Blatter Marlis, Chapman Hannah-Sophie, Heinzel-Gutenbrunner Monika, von Plato Guido, Rijkenhuizen Astrid
Equine Clinic Leichlingen, Leichlingen, Germany.
MH Statistik Beratung, Marburg, Germany.
Equine Vet J. 2025 Sep;57(5):1302-1312. doi: 10.1111/evj.14437. Epub 2024 Dec 5.
Desmotomy of the accessory ligament of the superficial digital flexor tendon (AL-SDFT) has been described for the treatment of superficial digital flexor tendon (SDFT) tendinopathy in Thoroughbred and Standardbred racehorses, and in event horses. To our knowledge, the outcome of this procedure has not been described in a population of warmblood horses.
To report on the outcome of treatment of SDFT tendinopathy in warmblood horses using tenoscopic desmotomy of the main part of the AL-SDFT.
Prospective observational case series.
All 62 horses included in the case series had uni- or bilateral SDFT tendinopathy within the metacarpal/carpal region. The following data were collected and analysed using crosstabulations: breed, age, sex, use, affected limb(s), duration of tendinopathy, lameness grade, type and size of the SDFT lesion, bi- or unilateral desmotomy, duration of surgery, intraoperative findings, intraoperative/post-operative complications, duration of hospitalisation and outcome 24 months after surgery.
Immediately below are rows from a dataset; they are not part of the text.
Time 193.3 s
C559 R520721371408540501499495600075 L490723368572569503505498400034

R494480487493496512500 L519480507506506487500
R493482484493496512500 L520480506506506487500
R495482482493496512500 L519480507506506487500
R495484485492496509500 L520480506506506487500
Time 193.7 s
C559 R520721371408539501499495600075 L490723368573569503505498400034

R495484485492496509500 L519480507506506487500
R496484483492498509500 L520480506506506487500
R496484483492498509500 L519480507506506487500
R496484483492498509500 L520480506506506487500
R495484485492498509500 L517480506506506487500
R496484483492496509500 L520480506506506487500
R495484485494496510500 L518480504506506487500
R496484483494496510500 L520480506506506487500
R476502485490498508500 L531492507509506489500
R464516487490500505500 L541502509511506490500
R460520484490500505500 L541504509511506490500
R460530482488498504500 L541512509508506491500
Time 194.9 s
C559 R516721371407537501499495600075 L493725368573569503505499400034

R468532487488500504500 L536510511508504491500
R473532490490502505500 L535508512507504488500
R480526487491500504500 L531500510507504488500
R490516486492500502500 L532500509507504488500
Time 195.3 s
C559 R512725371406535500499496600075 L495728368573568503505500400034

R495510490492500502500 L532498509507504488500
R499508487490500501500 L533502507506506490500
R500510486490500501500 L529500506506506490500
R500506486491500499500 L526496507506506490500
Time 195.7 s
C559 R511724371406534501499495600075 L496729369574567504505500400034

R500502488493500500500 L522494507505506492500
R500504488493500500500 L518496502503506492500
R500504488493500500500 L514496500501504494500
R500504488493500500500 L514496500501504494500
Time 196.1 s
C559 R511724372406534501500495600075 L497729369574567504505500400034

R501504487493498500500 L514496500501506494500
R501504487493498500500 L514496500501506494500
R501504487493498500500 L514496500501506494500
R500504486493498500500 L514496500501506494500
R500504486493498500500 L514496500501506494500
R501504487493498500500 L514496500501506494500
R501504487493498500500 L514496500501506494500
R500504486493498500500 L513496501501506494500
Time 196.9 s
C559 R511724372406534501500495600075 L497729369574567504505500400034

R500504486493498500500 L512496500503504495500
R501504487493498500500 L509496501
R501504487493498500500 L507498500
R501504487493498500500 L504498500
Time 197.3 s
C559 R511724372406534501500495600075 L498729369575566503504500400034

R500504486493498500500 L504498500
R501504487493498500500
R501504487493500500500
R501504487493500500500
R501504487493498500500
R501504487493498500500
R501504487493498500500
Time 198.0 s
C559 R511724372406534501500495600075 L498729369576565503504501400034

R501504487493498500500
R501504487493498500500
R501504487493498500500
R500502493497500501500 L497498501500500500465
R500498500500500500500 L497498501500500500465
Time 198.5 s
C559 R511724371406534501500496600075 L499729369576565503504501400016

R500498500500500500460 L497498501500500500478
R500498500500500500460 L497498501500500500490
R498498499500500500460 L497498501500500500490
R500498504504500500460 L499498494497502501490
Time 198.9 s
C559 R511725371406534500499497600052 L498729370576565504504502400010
Forty-six horses (75%) were sound with 31 (51%) of these horses performing at the same level as prior to injury. Recurrent SDFT injuries or persistent lameness was observed in 15 (25%) horses. Two horses (3%) developed septic tenosynovitis post-operatively, one required euthanasia. Horses with lesions in the proximal third of the SDFT had a better outcome than those with lesions in the two distal thirds (OR = 4.71, 95% CI = 1.33-16.70).
There were no control groups of horses with SDFT tendinopathy treated by conservative therapy, tenoscopic complete or conventional open desmotomy.
Tenoscopic desmotomy of the main part of the AL-SDFT is a successful treatment for SDFT tendinopathy in warmblood horses, especially in proximal SDFT lesions.
对于纯血马、标准赛马和三项赛用马的浅屈肌腱(SDFT)肌腱病,已有切开指浅屈肌腱副韧带(AL-SDFT)的治疗方法。据我们所知,尚未有关于温血马群体中该手术疗效的描述。
报告采用关节镜下切开AL-SDFT主要部分治疗温血马SDFT肌腱病的疗效。
前瞻性观察病例系列。
该病例系列纳入的所有62匹马在掌骨/腕骨区域存在单侧或双侧SDFT肌腱病。收集以下数据并使用交叉表进行分析:品种、年龄、性别、用途、患肢、肌腱病持续时间、跛行等级、SDFT损伤类型和大小、双侧或单侧切开术、手术持续时间、术中发现、术中/术后并发症、住院时间以及术后24个月的结果。
46匹马(75%)恢复健康,其中31匹(51%)的表现与受伤前相同水平。15匹马(25%)出现复发性SDFT损伤或持续性跛行。2匹马(3%)术后发生化脓性腱鞘炎,1匹需要实施安乐死。SDFT近端三分之一处有损伤的马匹比远端三分之二处有损伤的马匹预后更好(OR = 4.71,95%CI = 1.33 - 16.70)。
没有采用保守治疗、关节镜下完全切开或传统开放性切开术治疗SDFT肌腱病的马作为对照组。
关节镜下切开AL-SDFT主要部分是治疗温血马SDFT肌腱病的成功方法,尤其是对于近端SDFT损伤。